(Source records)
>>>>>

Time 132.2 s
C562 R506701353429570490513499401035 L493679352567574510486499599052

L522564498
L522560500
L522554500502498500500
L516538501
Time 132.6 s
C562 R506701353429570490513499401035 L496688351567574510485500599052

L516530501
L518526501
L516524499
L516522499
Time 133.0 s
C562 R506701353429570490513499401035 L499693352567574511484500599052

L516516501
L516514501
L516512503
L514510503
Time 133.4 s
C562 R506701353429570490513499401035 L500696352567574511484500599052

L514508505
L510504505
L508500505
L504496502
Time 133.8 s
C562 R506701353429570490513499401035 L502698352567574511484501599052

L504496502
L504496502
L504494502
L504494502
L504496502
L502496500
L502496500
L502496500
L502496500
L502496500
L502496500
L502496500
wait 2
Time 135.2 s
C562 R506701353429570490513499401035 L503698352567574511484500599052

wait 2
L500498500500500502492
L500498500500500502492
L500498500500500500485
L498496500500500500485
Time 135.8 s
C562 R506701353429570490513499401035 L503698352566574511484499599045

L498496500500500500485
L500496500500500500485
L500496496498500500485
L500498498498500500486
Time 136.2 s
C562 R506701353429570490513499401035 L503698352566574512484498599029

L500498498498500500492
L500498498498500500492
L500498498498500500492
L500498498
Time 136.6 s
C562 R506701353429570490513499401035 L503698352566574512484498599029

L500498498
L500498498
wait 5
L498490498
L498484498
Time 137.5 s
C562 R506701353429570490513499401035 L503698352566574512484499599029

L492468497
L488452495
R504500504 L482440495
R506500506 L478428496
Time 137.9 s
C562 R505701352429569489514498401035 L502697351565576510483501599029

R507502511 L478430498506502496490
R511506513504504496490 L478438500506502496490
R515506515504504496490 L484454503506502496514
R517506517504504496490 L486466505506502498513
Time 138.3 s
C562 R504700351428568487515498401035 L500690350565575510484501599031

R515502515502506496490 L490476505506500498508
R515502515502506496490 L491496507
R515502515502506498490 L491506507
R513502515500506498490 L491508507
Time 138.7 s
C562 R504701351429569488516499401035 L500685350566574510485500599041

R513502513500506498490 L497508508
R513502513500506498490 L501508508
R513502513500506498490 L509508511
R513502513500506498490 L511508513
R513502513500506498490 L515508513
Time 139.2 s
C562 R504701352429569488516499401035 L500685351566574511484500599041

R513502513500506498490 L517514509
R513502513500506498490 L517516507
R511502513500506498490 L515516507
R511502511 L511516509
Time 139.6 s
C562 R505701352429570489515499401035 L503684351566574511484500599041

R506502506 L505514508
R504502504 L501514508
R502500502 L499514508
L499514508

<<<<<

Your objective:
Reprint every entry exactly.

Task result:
Time 132.2 s
C562 R506701353429570490513499401035 L493679352567574510486499599052

L522564498
L522560500
L522554500502498500500
L516538501
Time 132.6 s
C562 R506701353429570490513499401035 L496688351567574510485500599052

L516530501
L518526501
L516524499
L516522499
Time 133.0 s
C562 R506701353429570490513499401035 L499693352567574511484500599052

L516516501
L516514501
L516512503
L514510503
Time 133.4 s
C562 R506701353429570490513499401035 L500696352567574511484500599052

L514508505
L510504505
L508500505
L504496502
Time 133.8 s
C562 R506701353429570490513499401035 L502698352567574511484501599052

L504496502
L504496502
L504494502
L504494502
L504496502
L502496500
L502496500
L502496500
L502496500
L502496500
L502496500
L502496500
wait 2
Time 135.2 s
C562 R506701353429570490513499401035 L503698352567574511484500599052

wait 2
L500498500500500502492
L500498500500500502492
L500498500500500500485
L498496500500500500485
Time 135.8 s
C562 R506701353429570490513499401035 L503698352566574511484499599045

L498496500500500500485
L500496500500500500485
L500496496498500500485
L500498498498500500486
Time 136.2 s
C562 R506701353429570490513499401035 L503698352566574512484498599029

L500498498498500500492
L500498498498500500492
L500498498498500500492
L500498498
Time 136.6 s
C562 R506701353429570490513499401035 L503698352566574512484498599029

L500498498
L500498498
wait 5
L498490498
L498484498
Time 137.5 s
C562 R506701353429570490513499401035 L503698352566574512484499599029

L492468497
L488452495
R504500504 L482440495
R506500506 L478428496
Time 137.9 s
C562 R505701352429569489514498401035 L502697351565576510483501599029

R507502511 L478430498506502496490
R511506513504504496490 L478438500506502496490
R515506515504504496490 L484454503506502496514
R517506517504504496490 L486466505506502498513
Time 138.3 s
C562 R504700351428568487515498401035 L500690350565575510484501599031

R515502515502506496490 L490476505506500498508
R515502515502506496490 L491496507
R515502515502506498490 L491506507
R513502515500506498490 L491508507
Time 138.7 s
C562 R504701351429569488516499401035 L500685350566574510485500599041

R513502513500506498490 L497508508
R513502513500506498490 L501508508
R513502513500506498490 L509508511
R513502513500506498490 L511508513
R513502513500506498490 L515508513
Time 139.2 s
C562 R504701352429569488516499401035 L500685351566574511484500599041

R513502513500506498490 L517514509
R513502513500506498490 L517516507
R511502513500506498490 L515516507
R511502511 L511516509
Time 139.6 s
C562 R505701352429570489515499401035 L503684351566574511484500599041

R506502506 L505514508
R504502504 L501514508
R502500502 L499514508
L499514508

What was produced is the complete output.